Fast automatisch hatten die beiden Mädchen ihre Rücken gegen einander gepresst, während Victor wie ein Derwisch mit seinen beiden Klingen durch die Meute wirbelte. Der ganze Kampf hatte zwei Minuten gedauert, aber in dem ganzen Geschrei und dem Wust aus hackenden Klauen und Zähnen war es ihr wie eine Ewigkeit vorgekommen.
"Keine Panik. Ich brauche ein bisschen Normalität", kam prompt die Antwort, während sie sich verteidigten. Ruby hatte gegrinst, weil sie sich noch genau an das letzte mal erinnerten, als sie diese Unterhaltung geführt hatten, nur hatten sie da in der Küche ihrer Eltern gemütlich Tee getrunken und die Rollen waren anders verteilt gewesen.
"Ich hab schon lange von nem flotten Dreier mit euch beiden geträumt", sagte Victor. Er ging jetzt rückwärts, um die beiden Schattenjägerinnen im Auge zu behalten. Sein Grinsen war unerträglich, fast manisch eigentlich. Mit jedem getöteten Dämon wurde es schlimmer. Ruby hatte aufgehört sich zu fragen, was in ihn gefahren war und beschlossen, es zu genießen, dass er wenigstens wieder mit ihr sprach.
"Behemoth auf zehn Uhr!", quiekte Jolene erschrocken, und er fuhr so schnell herum, dass er fast über seine eigenen Füße stolperte.
Ruby versuchte, ein Kichern zu unterdrücken, und Victor warf ihr einen bösen Blick zu. "Kennst du das Märchen von dem Jungen, der immer Wolf schreit?", fragte er Jolene lauernd.
"Du meinst das Mädchen, das immer Behemoth schreit", korrigierte sie ihn grinsend und Ruby konnte nicht anders, als loszulachen.
"Ruhe jetzt!", fuhr er sie an und drehte sich weg, um wieder voraus zu gehen. Sie war sicher, dass er ebenfalls lachte, denn seine Schultern zuckten verräterisch.

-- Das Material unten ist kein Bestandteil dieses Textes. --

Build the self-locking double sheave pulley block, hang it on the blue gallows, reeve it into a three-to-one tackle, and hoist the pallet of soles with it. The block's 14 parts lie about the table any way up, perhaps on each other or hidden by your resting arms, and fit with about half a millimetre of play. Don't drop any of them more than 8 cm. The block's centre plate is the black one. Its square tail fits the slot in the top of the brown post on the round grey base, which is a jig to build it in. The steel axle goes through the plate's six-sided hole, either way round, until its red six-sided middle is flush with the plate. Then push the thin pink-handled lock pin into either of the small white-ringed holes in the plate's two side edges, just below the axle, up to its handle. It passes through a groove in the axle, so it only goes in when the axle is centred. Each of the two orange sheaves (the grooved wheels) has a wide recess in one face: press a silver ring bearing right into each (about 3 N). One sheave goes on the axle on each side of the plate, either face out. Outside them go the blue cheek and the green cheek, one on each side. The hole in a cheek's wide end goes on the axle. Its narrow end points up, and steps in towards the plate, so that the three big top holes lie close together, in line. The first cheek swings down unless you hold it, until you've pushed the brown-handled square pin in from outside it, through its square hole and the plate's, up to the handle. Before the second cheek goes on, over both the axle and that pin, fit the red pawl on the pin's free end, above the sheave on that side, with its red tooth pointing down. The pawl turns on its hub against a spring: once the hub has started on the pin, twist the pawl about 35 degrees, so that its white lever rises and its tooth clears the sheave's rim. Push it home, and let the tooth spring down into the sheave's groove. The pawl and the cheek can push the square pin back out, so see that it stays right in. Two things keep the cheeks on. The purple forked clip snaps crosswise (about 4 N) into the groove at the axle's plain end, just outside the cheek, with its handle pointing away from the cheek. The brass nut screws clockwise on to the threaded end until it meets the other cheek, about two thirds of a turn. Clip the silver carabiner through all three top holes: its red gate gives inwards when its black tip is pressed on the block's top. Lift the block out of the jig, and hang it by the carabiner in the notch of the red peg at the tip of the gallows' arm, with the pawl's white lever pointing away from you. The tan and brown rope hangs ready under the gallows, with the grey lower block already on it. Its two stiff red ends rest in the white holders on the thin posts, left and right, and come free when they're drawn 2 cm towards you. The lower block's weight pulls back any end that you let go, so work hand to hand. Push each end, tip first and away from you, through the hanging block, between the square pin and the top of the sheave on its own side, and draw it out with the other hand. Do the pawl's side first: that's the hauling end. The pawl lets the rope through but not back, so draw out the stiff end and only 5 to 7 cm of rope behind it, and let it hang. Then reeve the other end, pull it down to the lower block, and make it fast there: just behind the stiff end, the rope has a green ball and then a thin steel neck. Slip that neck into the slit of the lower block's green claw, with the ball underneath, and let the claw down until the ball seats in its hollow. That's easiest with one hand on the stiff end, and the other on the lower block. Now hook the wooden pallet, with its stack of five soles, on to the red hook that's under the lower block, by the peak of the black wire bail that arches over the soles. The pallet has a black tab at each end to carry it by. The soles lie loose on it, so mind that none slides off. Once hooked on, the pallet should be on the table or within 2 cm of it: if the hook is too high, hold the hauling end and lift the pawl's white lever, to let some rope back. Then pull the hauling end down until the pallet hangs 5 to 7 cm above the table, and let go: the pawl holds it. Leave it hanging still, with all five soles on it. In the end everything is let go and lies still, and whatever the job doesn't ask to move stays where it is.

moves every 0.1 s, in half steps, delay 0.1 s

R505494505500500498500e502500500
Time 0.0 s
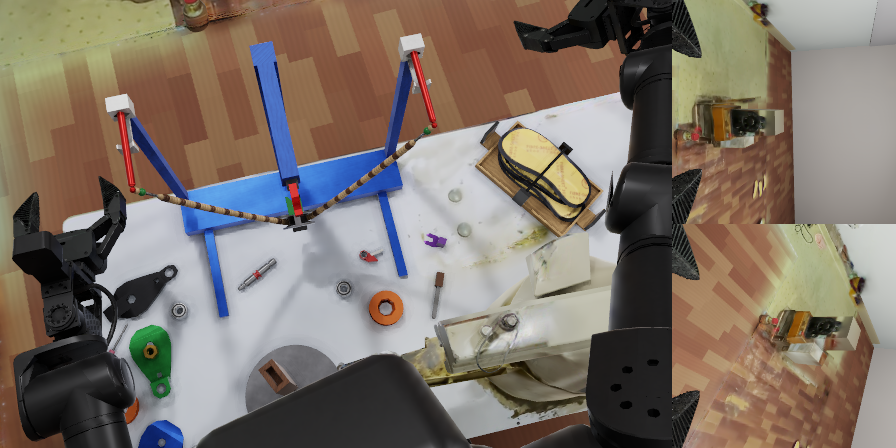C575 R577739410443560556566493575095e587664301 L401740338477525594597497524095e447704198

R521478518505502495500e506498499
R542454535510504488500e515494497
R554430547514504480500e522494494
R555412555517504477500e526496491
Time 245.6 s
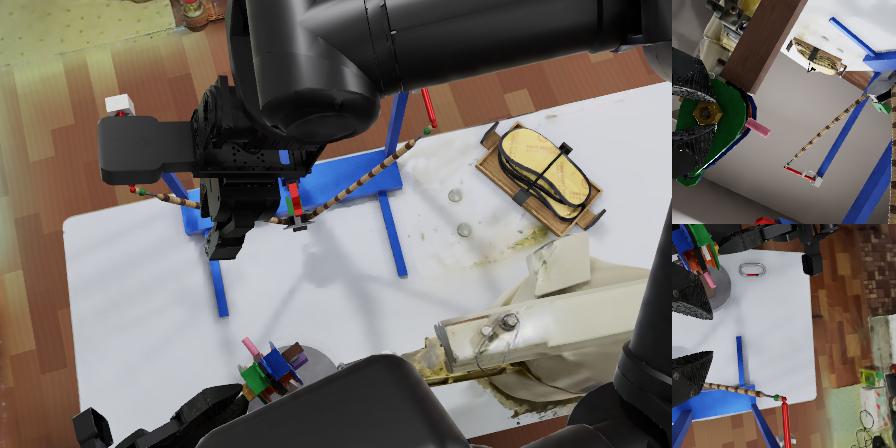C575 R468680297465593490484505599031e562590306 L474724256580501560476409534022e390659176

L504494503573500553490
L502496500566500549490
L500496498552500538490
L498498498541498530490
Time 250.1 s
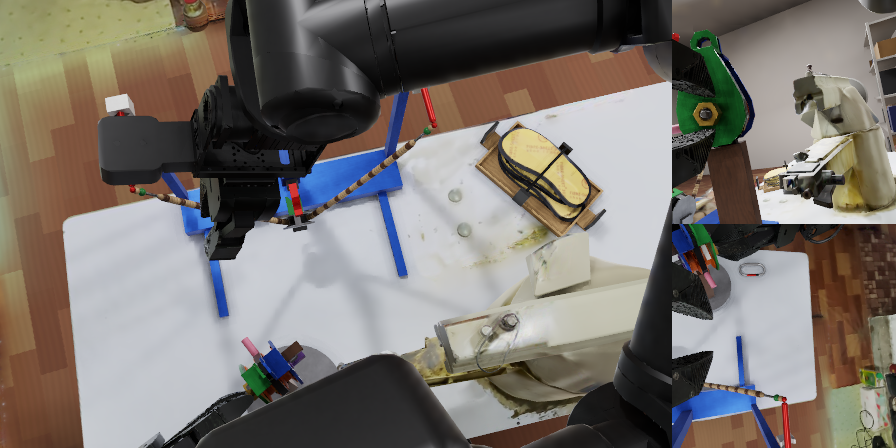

Und plötzlich fiel ihr auf, dass sie sich schon lange nicht mehr so gut gefühlt hatte. Sie zogen durch einen der Parks, die Manhattan wie grüne Oasen sprenkelten, immer darauf gefasst, einen neuen Angriff zu erleben, was ihnen schon mehrfach passiert war. Aber es fühlte sich lebendig an! Und es ließ ihr keine Zeit, um nachzudenken. Nicht über Alexej,der sie einfach vergessen hatte. Nicht über Edward, der sie vermutlich einfach als Opfer missbraucht hätte, ohne einen Gedanken an sie zu verschwenden. Und vor allem nicht über die Dinge in ihrem Zimmer, etwas mehr als eine Stunde zuvor, die sie einfach ratlos machten.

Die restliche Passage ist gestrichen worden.